Menurut Suja’i, meski ada rekomendasi untuk melakukan penggantian stiker itu maka harus memiliki dasar hukum yang jelas tidak bisa sertamerta diganti begitu saja. Sebab kata dia, terkait model stiker sudah dijelaskan pada Bawaslu bahwa itu sudah sesuai dengan surat dinas KPU RI nomor 157.

“Justru kalau kami mencantumkan tanggal ini pasti ada pencetakan dua kali karena proses pengadaan itu sebelum adanya penundaan tahapan, sebab awalnya berdasarkan PKPU nomor 2 tahun 2020 Coklit itu bukan di 15 Juli tapi harusnya di 18 April tapi karena ada penundaan dan proses pengadaan sudah ada di Maret.

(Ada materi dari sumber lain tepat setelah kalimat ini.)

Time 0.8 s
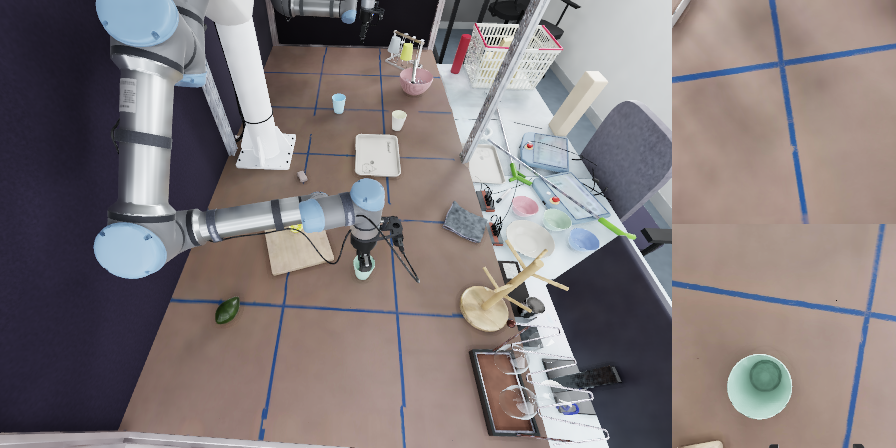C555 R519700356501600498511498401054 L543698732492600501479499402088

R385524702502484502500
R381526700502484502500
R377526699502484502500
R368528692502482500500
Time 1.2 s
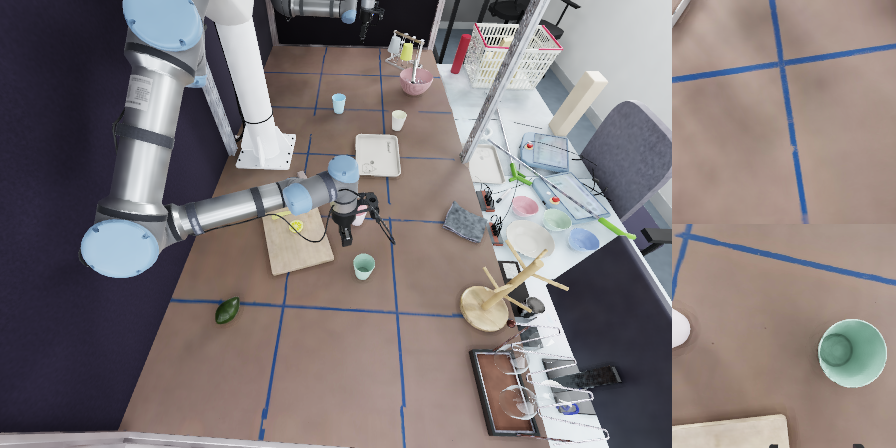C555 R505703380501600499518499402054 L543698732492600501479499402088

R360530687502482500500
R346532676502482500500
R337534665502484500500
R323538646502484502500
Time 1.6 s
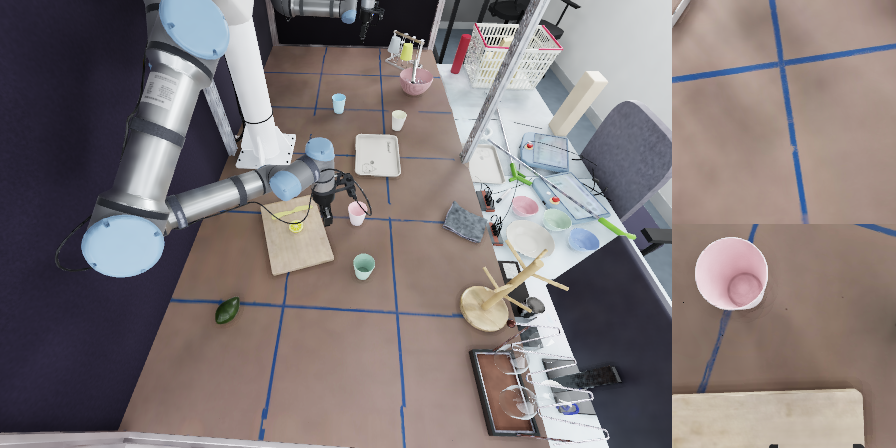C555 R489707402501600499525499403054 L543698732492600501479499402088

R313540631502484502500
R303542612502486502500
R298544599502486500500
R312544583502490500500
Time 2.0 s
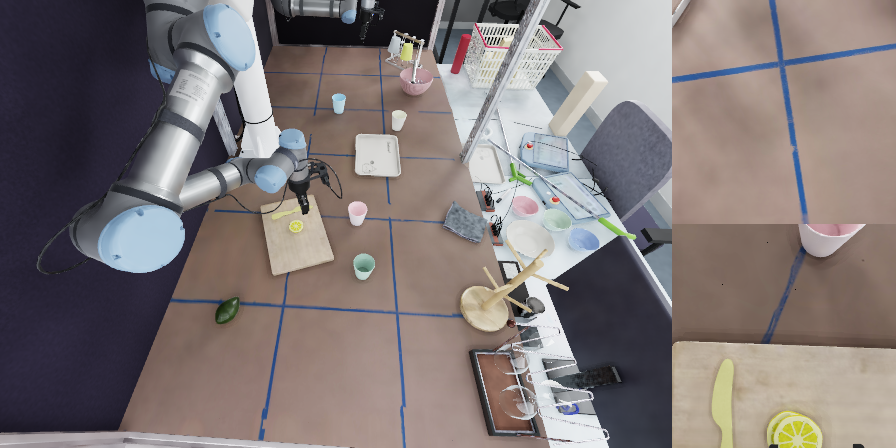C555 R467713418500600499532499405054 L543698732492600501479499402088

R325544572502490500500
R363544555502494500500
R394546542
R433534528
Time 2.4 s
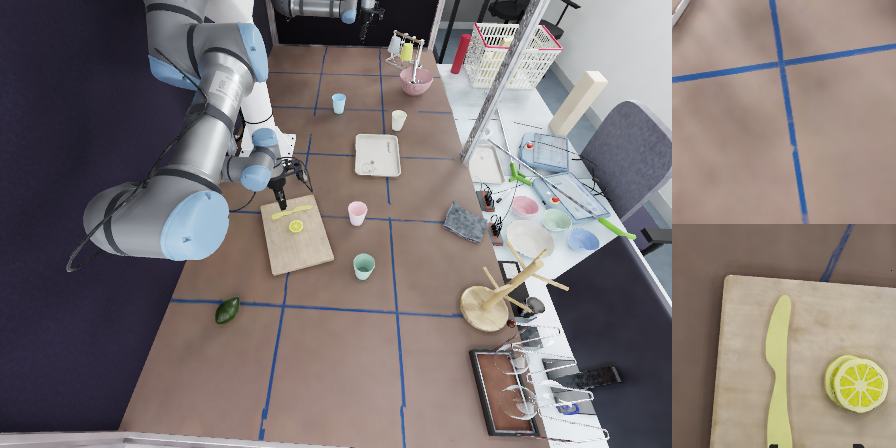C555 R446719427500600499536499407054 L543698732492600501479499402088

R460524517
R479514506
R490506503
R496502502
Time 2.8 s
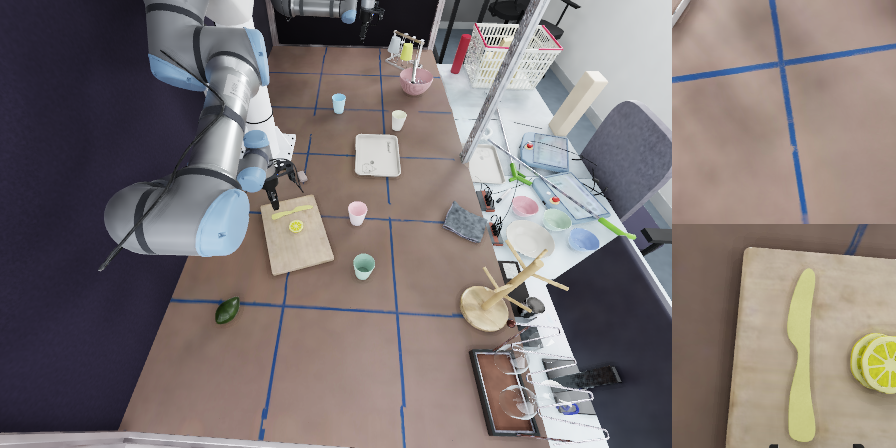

Kalau tidak ada dasar hukumnya ngapain juga cetak model gituan,” bebernya panjang lebar.

Diberitakan sebelumnya, Bawaslu Pandeglang memanggil 5 komisioner dan 1 Sekretaris KPU untuk memberikan keterangan terkait tidak dicantumkannya tanggal dan bulan pencoblosan pada stiker Coklit yang ditempel oleh PPDP di rumah-rumah warga.

Pada Rabu (5/8/2020) sekitar pukul 10.00 WIB dua orang komisioner KPU Pandeglang yakni Ahmad Suja’i dan Munawar terlihat hadir di Sekretariat Bawaslu untuk memberikan klarifikasi terkait masalah di atas.

Rencananya, setelah mendengarkan keterangan dari para komisioner dan sekretaris KPU, Bawaslu akan melakukan rapat internal dan memutuskan hasil dari jawaban komisioner dan sekretaris KPU.